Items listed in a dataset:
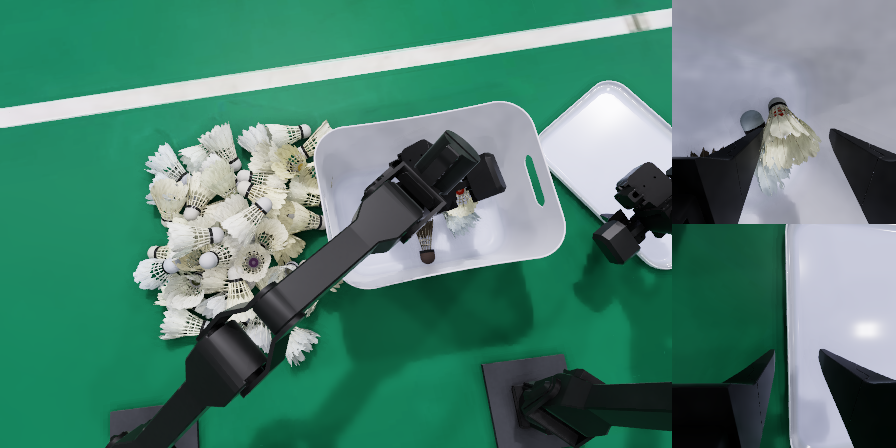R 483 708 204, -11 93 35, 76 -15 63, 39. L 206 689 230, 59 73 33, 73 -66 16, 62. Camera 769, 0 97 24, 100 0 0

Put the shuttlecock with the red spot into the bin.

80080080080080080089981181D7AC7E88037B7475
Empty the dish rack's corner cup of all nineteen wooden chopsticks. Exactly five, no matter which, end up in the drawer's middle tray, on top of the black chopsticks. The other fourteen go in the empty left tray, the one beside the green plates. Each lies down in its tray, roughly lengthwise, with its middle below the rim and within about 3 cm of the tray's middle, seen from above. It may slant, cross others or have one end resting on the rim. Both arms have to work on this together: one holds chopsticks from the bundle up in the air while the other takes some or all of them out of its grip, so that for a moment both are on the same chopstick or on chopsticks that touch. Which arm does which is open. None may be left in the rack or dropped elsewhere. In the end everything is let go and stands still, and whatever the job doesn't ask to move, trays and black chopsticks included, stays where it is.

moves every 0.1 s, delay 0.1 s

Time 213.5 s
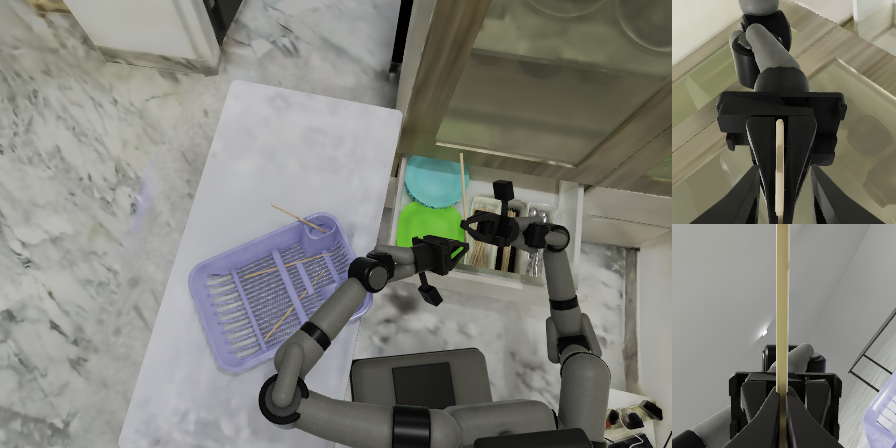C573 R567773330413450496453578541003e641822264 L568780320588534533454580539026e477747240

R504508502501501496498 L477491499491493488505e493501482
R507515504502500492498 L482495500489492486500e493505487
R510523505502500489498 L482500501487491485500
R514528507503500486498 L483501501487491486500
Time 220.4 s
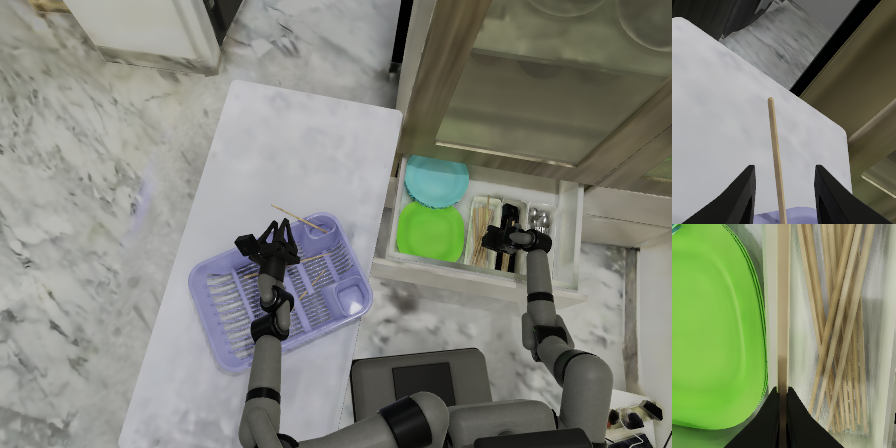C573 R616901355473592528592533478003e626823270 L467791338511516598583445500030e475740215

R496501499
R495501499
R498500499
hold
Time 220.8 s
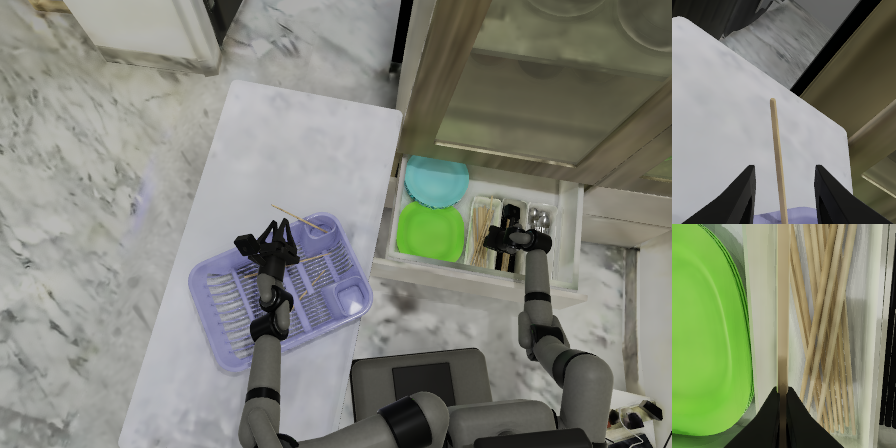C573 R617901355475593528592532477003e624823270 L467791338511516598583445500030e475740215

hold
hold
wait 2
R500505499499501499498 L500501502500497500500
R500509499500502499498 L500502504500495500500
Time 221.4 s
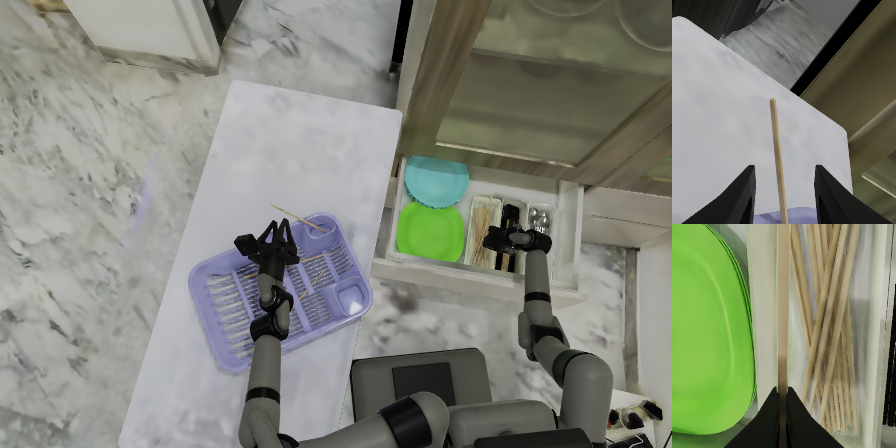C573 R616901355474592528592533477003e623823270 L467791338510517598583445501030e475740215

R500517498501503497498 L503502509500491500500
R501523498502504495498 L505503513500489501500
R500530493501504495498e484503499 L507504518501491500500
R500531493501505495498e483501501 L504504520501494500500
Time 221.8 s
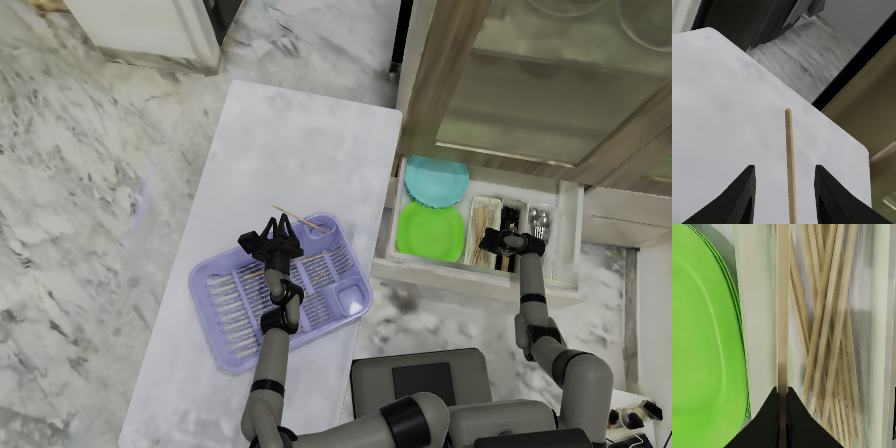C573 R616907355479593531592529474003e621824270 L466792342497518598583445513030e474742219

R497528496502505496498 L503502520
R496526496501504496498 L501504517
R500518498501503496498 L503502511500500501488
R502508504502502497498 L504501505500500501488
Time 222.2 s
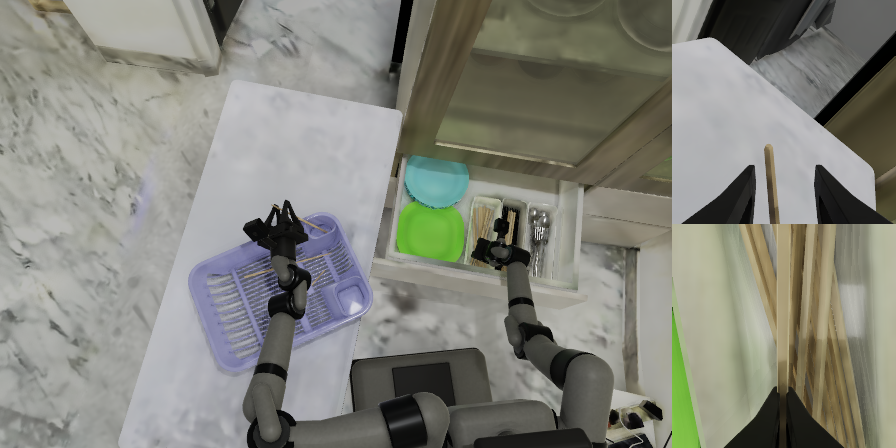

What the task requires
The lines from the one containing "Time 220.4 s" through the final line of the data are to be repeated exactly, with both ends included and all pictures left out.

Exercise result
Time 220.4 s
C573 R616901355473592528592533478003e626823270 L467791338511516598583445500030e475740215

R496501499
R495501499
R498500499
hold
Time 220.8 s
C573 R617901355475593528592532477003e624823270 L467791338511516598583445500030e475740215

hold
hold
wait 2
R500505499499501499498 L500501502500497500500
R500509499500502499498 L500502504500495500500
Time 221.4 s
C573 R616901355474592528592533477003e623823270 L467791338510517598583445501030e475740215

R500517498501503497498 L503502509500491500500
R501523498502504495498 L505503513500489501500
R500530493501504495498e484503499 L507504518501491500500
R500531493501505495498e483501501 L504504520501494500500
Time 221.8 s
C573 R616907355479593531592529474003e621824270 L466792342497518598583445513030e474742219

R497528496502505496498 L503502520
R496526496501504496498 L501504517
R500518498501503496498 L503502511500500501488
R502508504502502497498 L504501505500500501488
Time 222.2 s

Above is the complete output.